Salve.... a me piace veramente ed ho deciso di acquistarla a breve. Il uso sarà prevalentemente cittadino, volevo sapere se ha doti in questo senso. Ciao!
ho preso la nuova xl700 a maggio , sostituendola ad una transalp del 2004.All'inizio pensavo di aver fatto una idiozia a sostituire la vecchia transi per la nuova .. per via delle rifiniture e del suo assetto prettamente stradale. Ma devo dire che dopo il rodaggio la nuova transi ha dimostrato tutte le sue qualita'. Vola in autostrada , sicura in citta', ha uno spunto che rabbrividisce e l' abs risulta perfetto quando piove . sono soddisfatto della scelta per cui non criticatela , provatela e pian piano ve ne innamonerete.
e magicamente TRANSALP mai come adesso.
Ciao, anche io sono tra i nuovi acquirenti della TA. Ci ho già fatto 7000 Km, di cui 3200 in 10 giorni a spasso per l'europa.Moto versatilissima che non ha per niente avuto paura dei confronti anche con le sorelle maggiori. E poi ragazzi, il v-strom avrà anche qualche cavallo in più ma la TA attira lo sguardo per la sua linea, l'orecchio per il suo suono...grande acquisto!!Brava mamma Honda
Ciao anche noi abbiamo acquistato il nuovo Transalp. Che dire prima avevamo un modello del 1996 (fidatevi molto molto più scomodo)!!!Poi abbiamo provato questa moto e ce ne siamo innamorati.E' eccezionale, linea rinnovata molto più simile ad uno stradale, ma mantenendo sempre il cuore da fuoristrada: è vero scalda un po' troppo e forse altro piccolo neo lo sterzo che in fase di rallentamento della moto, con passeggero e bauletto al seguito, vibra abbastanza (dicono dovuto da una turbolenza provocata dall'aria contro tali oggetti... mah).Comunque ragazzi se volete prendere una moto per fare dei bei viaggi con la vostra lei consiglio caldamente questa moto.Pensate recentemente abbiamo fatto una vacanza dove abbiamo percorso più di 1000 Km e non abbiamo avuto nessun problema (io come passeggera stavo da papa).E mi raccomando quando andate in moto "casco ben allacciato e fari accesi anche di giorno" !!!Ciao a tutti e buon acquisto.

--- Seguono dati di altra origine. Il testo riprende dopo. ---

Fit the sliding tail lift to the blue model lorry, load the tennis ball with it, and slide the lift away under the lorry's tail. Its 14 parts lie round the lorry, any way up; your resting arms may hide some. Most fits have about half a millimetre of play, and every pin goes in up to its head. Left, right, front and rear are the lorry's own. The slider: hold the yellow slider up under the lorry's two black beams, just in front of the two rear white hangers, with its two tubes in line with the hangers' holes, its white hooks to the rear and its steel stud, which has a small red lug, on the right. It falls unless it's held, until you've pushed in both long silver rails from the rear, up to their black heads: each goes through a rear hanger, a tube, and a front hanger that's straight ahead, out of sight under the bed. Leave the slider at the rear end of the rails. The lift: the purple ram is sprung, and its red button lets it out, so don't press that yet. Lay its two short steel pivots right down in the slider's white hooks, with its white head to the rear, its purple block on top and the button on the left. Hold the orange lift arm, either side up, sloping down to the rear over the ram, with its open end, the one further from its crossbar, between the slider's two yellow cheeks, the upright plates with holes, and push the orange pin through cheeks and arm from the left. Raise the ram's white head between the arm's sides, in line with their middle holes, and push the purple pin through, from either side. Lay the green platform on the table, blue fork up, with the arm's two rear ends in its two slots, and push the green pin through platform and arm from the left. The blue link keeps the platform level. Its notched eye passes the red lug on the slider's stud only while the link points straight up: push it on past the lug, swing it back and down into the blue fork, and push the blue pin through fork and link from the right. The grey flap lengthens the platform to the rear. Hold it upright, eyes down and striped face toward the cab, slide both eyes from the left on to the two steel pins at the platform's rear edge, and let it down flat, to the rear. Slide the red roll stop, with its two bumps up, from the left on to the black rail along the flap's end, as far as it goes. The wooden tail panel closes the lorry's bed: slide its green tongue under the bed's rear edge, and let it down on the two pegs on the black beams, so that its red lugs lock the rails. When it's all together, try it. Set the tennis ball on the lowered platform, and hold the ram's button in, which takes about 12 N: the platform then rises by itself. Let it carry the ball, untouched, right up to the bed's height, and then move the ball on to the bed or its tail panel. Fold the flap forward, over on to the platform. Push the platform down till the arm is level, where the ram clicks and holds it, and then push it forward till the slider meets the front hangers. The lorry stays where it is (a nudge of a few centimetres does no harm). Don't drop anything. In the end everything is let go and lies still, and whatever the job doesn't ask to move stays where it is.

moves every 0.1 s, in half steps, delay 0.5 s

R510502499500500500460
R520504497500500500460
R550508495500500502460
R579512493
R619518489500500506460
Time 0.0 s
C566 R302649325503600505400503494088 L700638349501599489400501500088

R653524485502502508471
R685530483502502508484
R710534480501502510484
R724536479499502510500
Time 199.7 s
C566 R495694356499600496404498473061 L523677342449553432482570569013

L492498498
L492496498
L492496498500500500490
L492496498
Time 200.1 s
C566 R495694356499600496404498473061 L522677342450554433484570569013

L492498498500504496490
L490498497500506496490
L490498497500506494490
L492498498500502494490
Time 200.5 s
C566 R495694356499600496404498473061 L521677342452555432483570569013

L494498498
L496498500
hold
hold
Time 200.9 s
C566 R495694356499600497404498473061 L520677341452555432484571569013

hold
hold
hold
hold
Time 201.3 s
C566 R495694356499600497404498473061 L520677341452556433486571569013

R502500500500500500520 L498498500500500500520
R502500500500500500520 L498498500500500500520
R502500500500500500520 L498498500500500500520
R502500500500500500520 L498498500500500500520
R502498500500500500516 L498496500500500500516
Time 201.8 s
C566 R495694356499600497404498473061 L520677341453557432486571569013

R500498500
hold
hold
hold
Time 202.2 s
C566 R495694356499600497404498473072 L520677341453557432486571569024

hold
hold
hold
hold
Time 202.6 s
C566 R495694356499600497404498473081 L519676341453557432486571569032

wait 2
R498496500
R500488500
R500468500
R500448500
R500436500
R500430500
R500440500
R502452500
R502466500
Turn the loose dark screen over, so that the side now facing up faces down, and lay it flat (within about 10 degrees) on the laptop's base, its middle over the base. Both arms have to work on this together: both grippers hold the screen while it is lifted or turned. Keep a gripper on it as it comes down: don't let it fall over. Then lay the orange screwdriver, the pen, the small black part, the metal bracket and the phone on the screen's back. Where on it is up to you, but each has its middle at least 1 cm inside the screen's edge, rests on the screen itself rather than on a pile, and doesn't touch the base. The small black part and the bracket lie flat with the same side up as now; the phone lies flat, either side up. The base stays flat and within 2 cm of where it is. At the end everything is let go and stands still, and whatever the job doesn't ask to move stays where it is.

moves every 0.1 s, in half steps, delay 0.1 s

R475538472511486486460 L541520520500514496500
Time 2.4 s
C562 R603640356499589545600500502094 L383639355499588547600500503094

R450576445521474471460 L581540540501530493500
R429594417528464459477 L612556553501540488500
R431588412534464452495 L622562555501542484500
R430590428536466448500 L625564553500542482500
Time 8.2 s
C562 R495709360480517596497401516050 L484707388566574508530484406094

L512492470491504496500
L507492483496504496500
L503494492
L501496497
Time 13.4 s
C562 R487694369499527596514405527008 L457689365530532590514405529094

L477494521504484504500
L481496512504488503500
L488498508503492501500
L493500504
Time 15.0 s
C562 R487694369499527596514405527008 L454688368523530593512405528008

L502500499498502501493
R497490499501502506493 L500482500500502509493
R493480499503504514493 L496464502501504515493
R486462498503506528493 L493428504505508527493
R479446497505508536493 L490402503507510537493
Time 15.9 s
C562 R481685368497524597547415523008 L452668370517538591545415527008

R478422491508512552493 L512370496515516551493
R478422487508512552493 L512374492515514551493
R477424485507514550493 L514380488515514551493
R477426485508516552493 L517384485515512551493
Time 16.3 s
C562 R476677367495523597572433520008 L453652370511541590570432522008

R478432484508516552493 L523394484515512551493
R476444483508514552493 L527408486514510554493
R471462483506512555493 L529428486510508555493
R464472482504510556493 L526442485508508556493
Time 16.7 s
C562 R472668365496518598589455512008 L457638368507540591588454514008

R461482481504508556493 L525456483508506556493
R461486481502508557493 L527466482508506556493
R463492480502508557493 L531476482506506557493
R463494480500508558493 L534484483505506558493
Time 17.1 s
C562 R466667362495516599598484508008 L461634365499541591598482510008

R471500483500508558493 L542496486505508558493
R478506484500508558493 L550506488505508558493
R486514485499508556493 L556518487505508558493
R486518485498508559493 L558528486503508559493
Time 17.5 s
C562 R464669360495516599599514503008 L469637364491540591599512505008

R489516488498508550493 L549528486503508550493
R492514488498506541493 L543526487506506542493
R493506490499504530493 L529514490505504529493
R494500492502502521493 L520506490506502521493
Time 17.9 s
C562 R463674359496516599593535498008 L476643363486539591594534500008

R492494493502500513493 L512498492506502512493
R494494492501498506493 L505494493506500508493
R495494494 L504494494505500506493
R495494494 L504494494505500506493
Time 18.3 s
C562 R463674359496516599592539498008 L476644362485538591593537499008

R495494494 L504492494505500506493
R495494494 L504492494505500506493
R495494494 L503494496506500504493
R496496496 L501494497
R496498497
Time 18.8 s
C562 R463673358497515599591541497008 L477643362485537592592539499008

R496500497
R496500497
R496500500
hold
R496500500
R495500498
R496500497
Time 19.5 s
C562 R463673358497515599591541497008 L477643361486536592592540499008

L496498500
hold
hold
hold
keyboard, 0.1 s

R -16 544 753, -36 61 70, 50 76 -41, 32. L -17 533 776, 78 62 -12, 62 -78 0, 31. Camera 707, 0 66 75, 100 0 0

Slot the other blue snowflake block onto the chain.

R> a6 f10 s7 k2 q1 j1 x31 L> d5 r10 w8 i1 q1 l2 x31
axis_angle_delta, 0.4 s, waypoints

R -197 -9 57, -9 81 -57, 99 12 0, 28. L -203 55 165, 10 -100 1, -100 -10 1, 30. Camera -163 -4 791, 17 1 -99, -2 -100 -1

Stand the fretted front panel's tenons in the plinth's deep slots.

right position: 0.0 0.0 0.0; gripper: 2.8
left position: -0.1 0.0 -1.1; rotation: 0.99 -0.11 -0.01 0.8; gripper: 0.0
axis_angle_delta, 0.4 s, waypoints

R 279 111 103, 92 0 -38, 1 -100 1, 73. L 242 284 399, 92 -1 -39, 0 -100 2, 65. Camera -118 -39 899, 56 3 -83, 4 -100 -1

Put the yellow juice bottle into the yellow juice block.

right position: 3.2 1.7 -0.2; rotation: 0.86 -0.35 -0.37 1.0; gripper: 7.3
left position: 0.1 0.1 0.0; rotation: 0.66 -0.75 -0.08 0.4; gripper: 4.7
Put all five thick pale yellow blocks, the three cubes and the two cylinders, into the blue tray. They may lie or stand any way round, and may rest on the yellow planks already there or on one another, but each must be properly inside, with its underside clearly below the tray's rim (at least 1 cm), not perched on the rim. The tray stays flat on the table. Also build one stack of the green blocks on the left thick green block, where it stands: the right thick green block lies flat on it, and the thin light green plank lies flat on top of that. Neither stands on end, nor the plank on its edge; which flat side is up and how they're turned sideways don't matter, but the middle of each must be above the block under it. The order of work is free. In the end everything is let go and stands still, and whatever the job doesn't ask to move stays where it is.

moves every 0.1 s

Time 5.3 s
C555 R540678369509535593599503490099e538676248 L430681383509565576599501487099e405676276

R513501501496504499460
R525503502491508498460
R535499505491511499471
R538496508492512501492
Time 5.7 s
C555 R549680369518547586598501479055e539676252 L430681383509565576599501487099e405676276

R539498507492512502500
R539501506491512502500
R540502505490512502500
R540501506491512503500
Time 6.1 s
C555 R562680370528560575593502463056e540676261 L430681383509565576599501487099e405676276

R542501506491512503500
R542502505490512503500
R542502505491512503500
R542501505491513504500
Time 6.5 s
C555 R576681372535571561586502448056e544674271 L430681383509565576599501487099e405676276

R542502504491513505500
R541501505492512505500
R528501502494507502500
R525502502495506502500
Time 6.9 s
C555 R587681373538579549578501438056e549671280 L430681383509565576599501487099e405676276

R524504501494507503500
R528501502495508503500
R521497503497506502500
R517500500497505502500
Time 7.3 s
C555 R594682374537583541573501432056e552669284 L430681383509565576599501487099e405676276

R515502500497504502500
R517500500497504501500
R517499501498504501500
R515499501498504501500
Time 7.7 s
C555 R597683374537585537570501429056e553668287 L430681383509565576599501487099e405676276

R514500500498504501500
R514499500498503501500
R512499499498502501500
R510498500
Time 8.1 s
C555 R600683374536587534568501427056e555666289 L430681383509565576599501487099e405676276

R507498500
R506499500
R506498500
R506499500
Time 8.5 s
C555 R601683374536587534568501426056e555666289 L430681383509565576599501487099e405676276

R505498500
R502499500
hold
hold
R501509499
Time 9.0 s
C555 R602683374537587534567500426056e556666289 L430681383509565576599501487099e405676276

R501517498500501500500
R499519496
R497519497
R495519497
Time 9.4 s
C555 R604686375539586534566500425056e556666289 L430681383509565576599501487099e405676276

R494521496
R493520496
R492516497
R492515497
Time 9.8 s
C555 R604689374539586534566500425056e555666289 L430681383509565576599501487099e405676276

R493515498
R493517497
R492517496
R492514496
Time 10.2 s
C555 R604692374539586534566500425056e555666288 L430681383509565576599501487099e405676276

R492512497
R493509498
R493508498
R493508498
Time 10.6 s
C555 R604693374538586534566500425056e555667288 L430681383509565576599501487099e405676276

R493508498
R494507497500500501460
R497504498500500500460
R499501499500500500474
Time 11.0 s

Sono possessore da poco del nuovo Transalp e posso dirvi che è veramente una grandissima moto. L'unico neo negativo riscontrato, forse dovuto alla tipologia del motore, è che scalda veramente tanto attacca spesso la ventola di raffreddamento e se ne risente in sella. Per il resto la moto è da 10 e lode.Ciao e buon acquisto a tutti gli appassionati dell'off road.